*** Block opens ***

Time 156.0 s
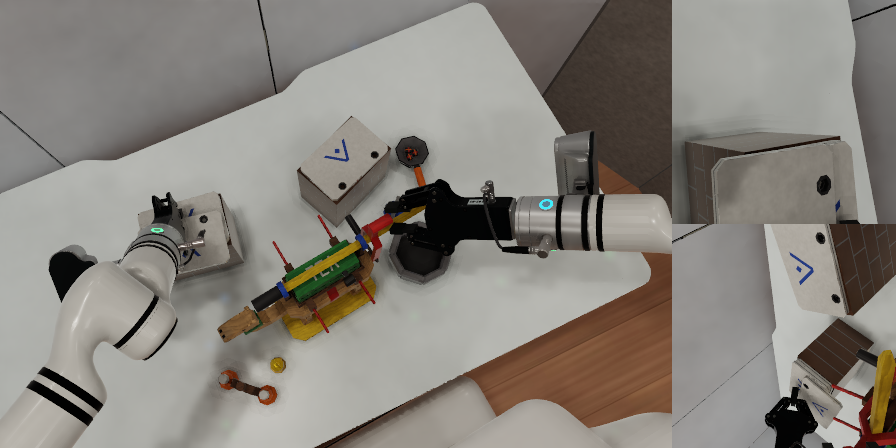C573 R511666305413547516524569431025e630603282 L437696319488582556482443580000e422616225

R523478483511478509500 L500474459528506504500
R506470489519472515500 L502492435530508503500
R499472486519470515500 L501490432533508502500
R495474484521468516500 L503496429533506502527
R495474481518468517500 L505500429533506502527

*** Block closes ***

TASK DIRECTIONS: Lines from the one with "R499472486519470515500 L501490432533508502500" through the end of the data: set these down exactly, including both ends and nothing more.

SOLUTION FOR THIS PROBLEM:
R499472486519470515500 L501490432533508502500
R495474484521468516500 L503496429533506502527
R495474481518468517500 L505500429533506502527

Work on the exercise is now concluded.